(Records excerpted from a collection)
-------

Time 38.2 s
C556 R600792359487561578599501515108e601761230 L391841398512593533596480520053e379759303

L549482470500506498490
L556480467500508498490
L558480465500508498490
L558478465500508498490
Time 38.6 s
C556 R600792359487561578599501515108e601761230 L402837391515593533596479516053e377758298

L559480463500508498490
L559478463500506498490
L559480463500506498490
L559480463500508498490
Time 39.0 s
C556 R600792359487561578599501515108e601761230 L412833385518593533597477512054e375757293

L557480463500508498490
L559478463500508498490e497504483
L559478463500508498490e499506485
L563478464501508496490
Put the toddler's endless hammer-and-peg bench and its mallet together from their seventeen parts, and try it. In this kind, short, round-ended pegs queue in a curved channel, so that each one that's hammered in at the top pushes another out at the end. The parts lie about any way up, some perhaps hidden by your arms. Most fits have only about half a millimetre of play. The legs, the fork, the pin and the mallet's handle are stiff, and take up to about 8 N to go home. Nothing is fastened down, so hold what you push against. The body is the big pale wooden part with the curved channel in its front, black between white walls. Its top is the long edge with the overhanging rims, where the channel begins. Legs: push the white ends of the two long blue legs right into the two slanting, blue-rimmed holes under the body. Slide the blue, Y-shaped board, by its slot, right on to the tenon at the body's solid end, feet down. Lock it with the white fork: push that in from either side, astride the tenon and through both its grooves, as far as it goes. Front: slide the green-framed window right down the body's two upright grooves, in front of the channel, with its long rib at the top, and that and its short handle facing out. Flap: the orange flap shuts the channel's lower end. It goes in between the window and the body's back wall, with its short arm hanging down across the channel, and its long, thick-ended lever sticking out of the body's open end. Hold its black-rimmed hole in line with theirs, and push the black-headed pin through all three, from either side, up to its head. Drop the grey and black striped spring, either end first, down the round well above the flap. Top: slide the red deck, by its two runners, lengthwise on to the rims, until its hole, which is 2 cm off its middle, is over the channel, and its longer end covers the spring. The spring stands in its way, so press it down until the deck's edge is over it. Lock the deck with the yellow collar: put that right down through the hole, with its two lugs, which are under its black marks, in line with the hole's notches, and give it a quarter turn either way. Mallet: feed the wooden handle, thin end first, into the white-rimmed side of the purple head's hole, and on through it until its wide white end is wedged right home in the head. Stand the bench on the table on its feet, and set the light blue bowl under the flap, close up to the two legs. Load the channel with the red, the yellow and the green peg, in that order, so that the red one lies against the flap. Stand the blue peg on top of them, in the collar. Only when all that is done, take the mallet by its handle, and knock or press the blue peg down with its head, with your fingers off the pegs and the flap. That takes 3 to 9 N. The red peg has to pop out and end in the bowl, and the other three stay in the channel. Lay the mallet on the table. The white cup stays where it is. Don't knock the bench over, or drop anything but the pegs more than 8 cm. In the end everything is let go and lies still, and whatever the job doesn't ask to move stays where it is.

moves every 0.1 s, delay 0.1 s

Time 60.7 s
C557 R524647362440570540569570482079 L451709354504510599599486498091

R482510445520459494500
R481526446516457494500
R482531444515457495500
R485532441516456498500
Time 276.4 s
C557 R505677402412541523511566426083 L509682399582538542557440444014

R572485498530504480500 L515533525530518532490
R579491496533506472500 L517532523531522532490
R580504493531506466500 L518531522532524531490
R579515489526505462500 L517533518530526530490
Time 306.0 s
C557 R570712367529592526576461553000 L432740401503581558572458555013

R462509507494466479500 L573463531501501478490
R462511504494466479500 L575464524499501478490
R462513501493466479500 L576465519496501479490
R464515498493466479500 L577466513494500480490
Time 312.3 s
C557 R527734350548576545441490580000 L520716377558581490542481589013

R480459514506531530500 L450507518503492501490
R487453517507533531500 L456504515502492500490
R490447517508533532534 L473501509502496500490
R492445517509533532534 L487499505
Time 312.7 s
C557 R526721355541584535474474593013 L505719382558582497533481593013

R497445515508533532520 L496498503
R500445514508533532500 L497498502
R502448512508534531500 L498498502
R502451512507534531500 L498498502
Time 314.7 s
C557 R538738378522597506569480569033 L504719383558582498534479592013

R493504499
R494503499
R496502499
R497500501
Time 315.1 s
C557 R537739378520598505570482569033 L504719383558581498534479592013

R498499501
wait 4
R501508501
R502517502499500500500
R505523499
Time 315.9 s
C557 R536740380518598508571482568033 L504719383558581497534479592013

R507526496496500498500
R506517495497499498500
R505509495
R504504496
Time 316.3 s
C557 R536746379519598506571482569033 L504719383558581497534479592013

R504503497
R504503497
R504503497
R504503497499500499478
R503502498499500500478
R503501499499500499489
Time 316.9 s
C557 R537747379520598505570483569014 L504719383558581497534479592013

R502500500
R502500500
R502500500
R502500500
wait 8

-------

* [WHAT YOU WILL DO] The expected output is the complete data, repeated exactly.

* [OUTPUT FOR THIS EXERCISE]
Time 38.2 s
C556 R600792359487561578599501515108e601761230 L391841398512593533596480520053e379759303

L549482470500506498490
L556480467500508498490
L558480465500508498490
L558478465500508498490
Time 38.6 s
C556 R600792359487561578599501515108e601761230 L402837391515593533596479516053e377758298

L559480463500508498490
L559478463500506498490
L559480463500506498490
L559480463500508498490
Time 39.0 s
C556 R600792359487561578599501515108e601761230 L412833385518593533597477512054e375757293

L557480463500508498490
L559478463500508498490e497504483
L559478463500508498490e499506485
L563478464501508496490
Put the toddler's endless hammer-and-peg bench and its mallet together from their seventeen parts, and try it. In this kind, short, round-ended pegs queue in a curved channel, so that each one that's hammered in at the top pushes another out at the end. The parts lie about any way up, some perhaps hidden by your arms. Most fits have only about half a millimetre of play. The legs, the fork, the pin and the mallet's handle are stiff, and take up to about 8 N to go home. Nothing is fastened down, so hold what you push against. The body is the big pale wooden part with the curved channel in its front, black between white walls. Its top is the long edge with the overhanging rims, where the channel begins. Legs: push the white ends of the two long blue legs right into the two slanting, blue-rimmed holes under the body. Slide the blue, Y-shaped board, by its slot, right on to the tenon at the body's solid end, feet down. Lock it with the white fork: push that in from either side, astride the tenon and through both its grooves, as far as it goes. Front: slide the green-framed window right down the body's two upright grooves, in front of the channel, with its long rib at the top, and that and its short handle facing out. Flap: the orange flap shuts the channel's lower end. It goes in between the window and the body's back wall, with its short arm hanging down across the channel, and its long, thick-ended lever sticking out of the body's open end. Hold its black-rimmed hole in line with theirs, and push the black-headed pin through all three, from either side, up to its head. Drop the grey and black striped spring, either end first, down the round well above the flap. Top: slide the red deck, by its two runners, lengthwise on to the rims, until its hole, which is 2 cm off its middle, is over the channel, and its longer end covers the spring. The spring stands in its way, so press it down until the deck's edge is over it. Lock the deck with the yellow collar: put that right down through the hole, with its two lugs, which are under its black marks, in line with the hole's notches, and give it a quarter turn either way. Mallet: feed the wooden handle, thin end first, into the white-rimmed side of the purple head's hole, and on through it until its wide white end is wedged right home in the head. Stand the bench on the table on its feet, and set the light blue bowl under the flap, close up to the two legs. Load the channel with the red, the yellow and the green peg, in that order, so that the red one lies against the flap. Stand the blue peg on top of them, in the collar. Only when all that is done, take the mallet by its handle, and knock or press the blue peg down with its head, with your fingers off the pegs and the flap. That takes 3 to 9 N. The red peg has to pop out and end in the bowl, and the other three stay in the channel. Lay the mallet on the table. The white cup stays where it is. Don't knock the bench over, or drop anything but the pegs more than 8 cm. In the end everything is let go and lies still, and whatever the job doesn't ask to move stays where it is.

moves every 0.1 s, delay 0.1 s

Time 60.7 s
C557 R524647362440570540569570482079 L451709354504510599599486498091

R482510445520459494500
R481526446516457494500
R482531444515457495500
R485532441516456498500
Time 276.4 s
C557 R505677402412541523511566426083 L509682399582538542557440444014

R572485498530504480500 L515533525530518532490
R579491496533506472500 L517532523531522532490
R580504493531506466500 L518531522532524531490
R579515489526505462500 L517533518530526530490
Time 306.0 s
C557 R570712367529592526576461553000 L432740401503581558572458555013

R462509507494466479500 L573463531501501478490
R462511504494466479500 L575464524499501478490
R462513501493466479500 L576465519496501479490
R464515498493466479500 L577466513494500480490
Time 312.3 s
C557 R527734350548576545441490580000 L520716377558581490542481589013

R480459514506531530500 L450507518503492501490
R487453517507533531500 L456504515502492500490
R490447517508533532534 L473501509502496500490
R492445517509533532534 L487499505
Time 312.7 s
C557 R526721355541584535474474593013 L505719382558582497533481593013

R497445515508533532520 L496498503
R500445514508533532500 L497498502
R502448512508534531500 L498498502
R502451512507534531500 L498498502
Time 314.7 s
C557 R538738378522597506569480569033 L504719383558582498534479592013

R493504499
R494503499
R496502499
R497500501
Time 315.1 s
C557 R537739378520598505570482569033 L504719383558581498534479592013

R498499501
wait 4
R501508501
R502517502499500500500
R505523499
Time 315.9 s
C557 R536740380518598508571482568033 L504719383558581497534479592013

R507526496496500498500
R506517495497499498500
R505509495
R504504496
Time 316.3 s
C557 R536746379519598506571482569033 L504719383558581497534479592013

R504503497
R504503497
R504503497
R504503497499500499478
R503502498499500500478
R503501499499500499489
Time 316.9 s
C557 R537747379520598505570483569014 L504719383558581497534479592013

R502500500
R502500500
R502500500
R502500500
wait 8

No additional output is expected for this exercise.